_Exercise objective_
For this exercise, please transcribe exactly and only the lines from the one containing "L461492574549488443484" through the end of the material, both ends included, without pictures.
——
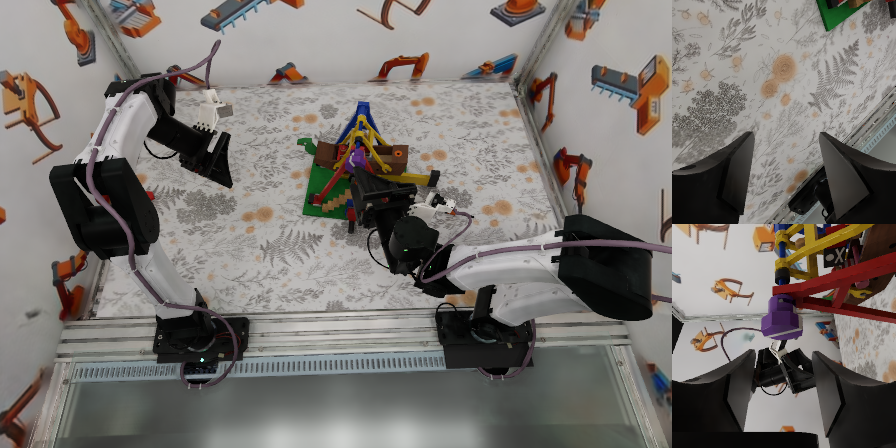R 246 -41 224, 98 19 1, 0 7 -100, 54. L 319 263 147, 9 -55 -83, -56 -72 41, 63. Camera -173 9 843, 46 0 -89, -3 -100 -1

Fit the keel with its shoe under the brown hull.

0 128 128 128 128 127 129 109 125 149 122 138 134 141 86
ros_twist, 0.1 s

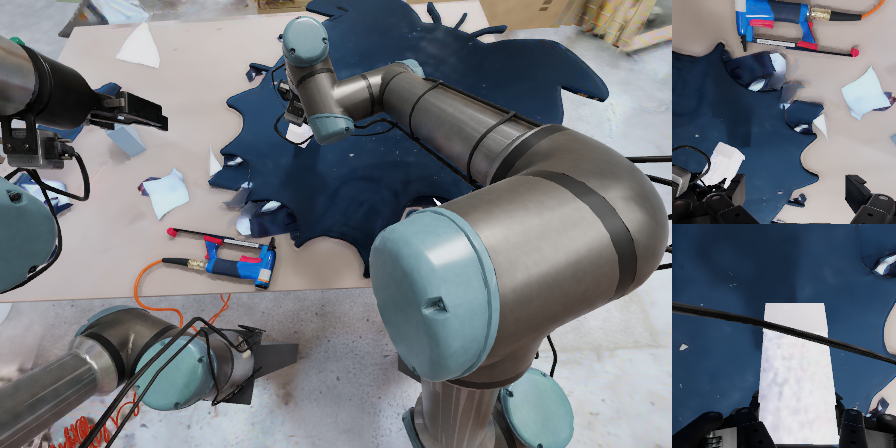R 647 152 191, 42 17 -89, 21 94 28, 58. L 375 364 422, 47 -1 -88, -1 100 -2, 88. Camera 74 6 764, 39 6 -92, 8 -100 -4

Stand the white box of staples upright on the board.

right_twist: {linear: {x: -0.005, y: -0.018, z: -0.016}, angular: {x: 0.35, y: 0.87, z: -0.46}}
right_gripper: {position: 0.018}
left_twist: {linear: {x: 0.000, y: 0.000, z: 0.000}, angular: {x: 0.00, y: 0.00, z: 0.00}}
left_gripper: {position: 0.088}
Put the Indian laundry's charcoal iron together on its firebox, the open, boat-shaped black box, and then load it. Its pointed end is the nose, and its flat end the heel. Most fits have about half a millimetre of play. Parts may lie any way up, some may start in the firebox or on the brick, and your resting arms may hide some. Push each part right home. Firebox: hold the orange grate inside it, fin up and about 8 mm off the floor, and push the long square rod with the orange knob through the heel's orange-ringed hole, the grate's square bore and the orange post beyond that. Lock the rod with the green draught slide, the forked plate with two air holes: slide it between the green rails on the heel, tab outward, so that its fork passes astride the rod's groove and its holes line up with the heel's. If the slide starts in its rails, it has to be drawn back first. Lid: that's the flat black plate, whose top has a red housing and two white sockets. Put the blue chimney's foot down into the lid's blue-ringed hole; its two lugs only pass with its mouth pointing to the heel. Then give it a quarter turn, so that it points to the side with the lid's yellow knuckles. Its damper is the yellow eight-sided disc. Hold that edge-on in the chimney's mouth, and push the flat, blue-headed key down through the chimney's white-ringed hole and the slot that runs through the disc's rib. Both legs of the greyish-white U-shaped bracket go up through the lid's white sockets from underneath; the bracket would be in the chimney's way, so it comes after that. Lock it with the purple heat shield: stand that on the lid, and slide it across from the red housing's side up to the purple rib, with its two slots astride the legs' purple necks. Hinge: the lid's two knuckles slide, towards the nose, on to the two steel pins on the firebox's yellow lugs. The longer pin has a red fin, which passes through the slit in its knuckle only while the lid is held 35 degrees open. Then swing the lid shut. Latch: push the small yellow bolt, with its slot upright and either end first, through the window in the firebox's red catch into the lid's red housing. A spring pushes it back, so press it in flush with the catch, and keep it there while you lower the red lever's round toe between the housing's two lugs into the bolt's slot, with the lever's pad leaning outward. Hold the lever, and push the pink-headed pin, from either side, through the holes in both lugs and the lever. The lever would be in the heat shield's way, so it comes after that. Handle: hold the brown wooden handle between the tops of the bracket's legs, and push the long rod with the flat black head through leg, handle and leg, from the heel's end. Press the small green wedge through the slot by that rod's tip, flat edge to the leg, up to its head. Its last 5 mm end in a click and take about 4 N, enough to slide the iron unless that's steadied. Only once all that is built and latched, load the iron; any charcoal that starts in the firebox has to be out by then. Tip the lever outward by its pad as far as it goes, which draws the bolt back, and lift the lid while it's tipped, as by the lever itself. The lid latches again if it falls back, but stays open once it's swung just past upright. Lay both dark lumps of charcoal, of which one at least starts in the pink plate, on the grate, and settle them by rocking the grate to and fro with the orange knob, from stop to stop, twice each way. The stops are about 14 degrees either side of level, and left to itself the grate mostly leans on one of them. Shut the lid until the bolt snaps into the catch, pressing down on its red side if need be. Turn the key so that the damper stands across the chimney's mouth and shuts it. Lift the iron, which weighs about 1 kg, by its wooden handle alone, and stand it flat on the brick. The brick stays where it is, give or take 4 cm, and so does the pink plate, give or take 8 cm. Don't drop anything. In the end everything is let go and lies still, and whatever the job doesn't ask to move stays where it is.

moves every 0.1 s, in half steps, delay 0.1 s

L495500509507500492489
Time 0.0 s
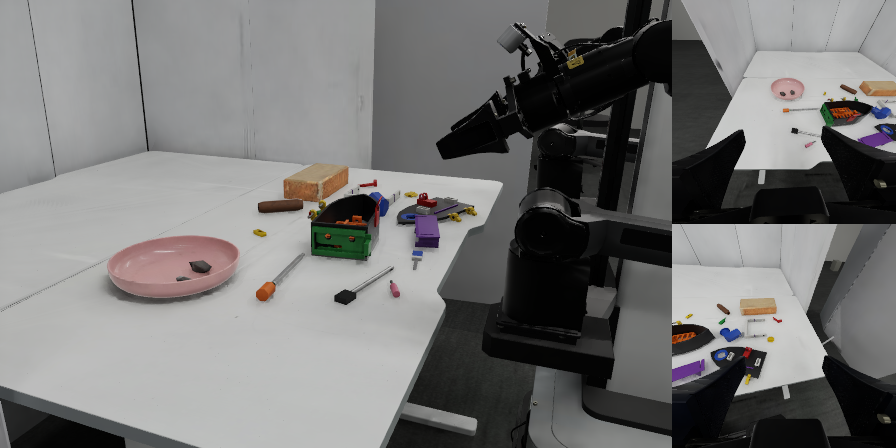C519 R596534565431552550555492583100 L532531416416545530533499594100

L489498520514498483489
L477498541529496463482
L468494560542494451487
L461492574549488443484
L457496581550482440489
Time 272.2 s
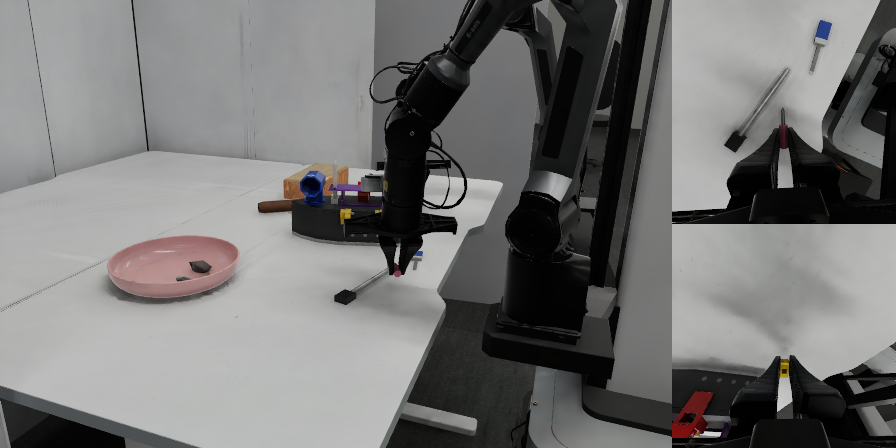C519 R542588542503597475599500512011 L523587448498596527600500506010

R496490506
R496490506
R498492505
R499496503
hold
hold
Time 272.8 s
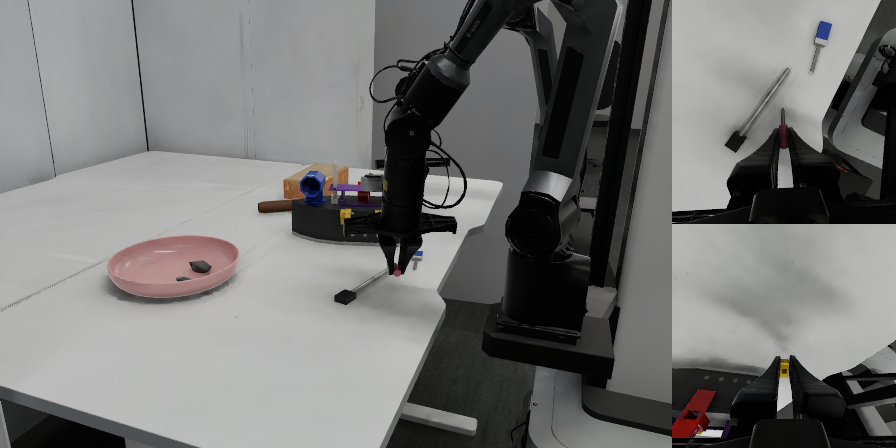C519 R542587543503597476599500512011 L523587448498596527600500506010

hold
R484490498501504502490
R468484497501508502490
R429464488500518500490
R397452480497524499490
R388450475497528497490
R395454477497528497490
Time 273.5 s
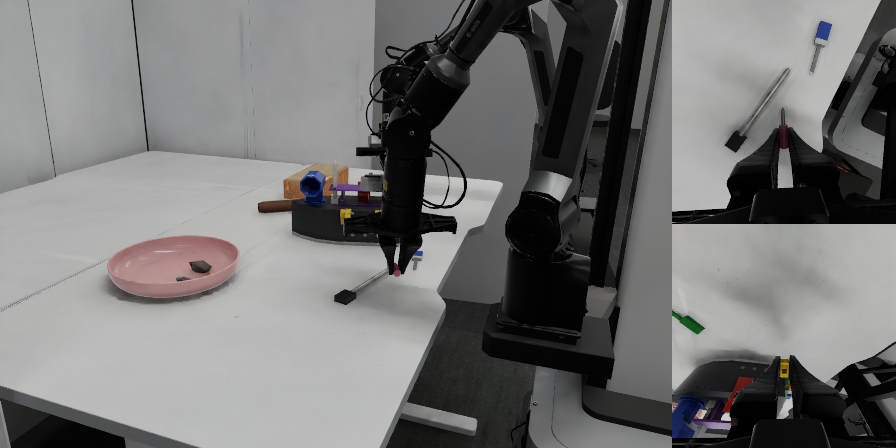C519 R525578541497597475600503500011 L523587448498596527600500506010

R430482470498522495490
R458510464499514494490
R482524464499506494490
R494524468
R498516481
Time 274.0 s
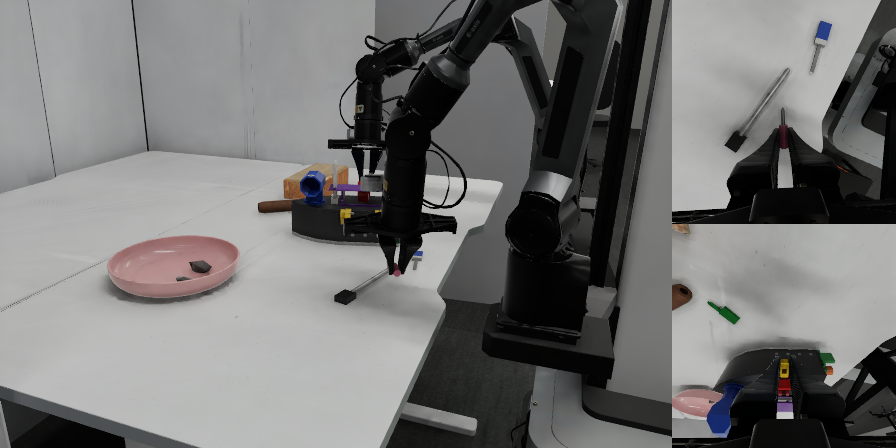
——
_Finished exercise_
L461492574549488443484
L457496581550482440489
Time 272.2 s
C519 R542588542503597475599500512011 L523587448498596527600500506010

R496490506
R496490506
R498492505
R499496503
hold
hold
Time 272.8 s
C519 R542587543503597476599500512011 L523587448498596527600500506010

hold
R484490498501504502490
R468484497501508502490
R429464488500518500490
R397452480497524499490
R388450475497528497490
R395454477497528497490
Time 273.5 s
C519 R525578541497597475600503500011 L523587448498596527600500506010

R430482470498522495490
R458510464499514494490
R482524464499506494490
R494524468
R498516481
Time 274.0 s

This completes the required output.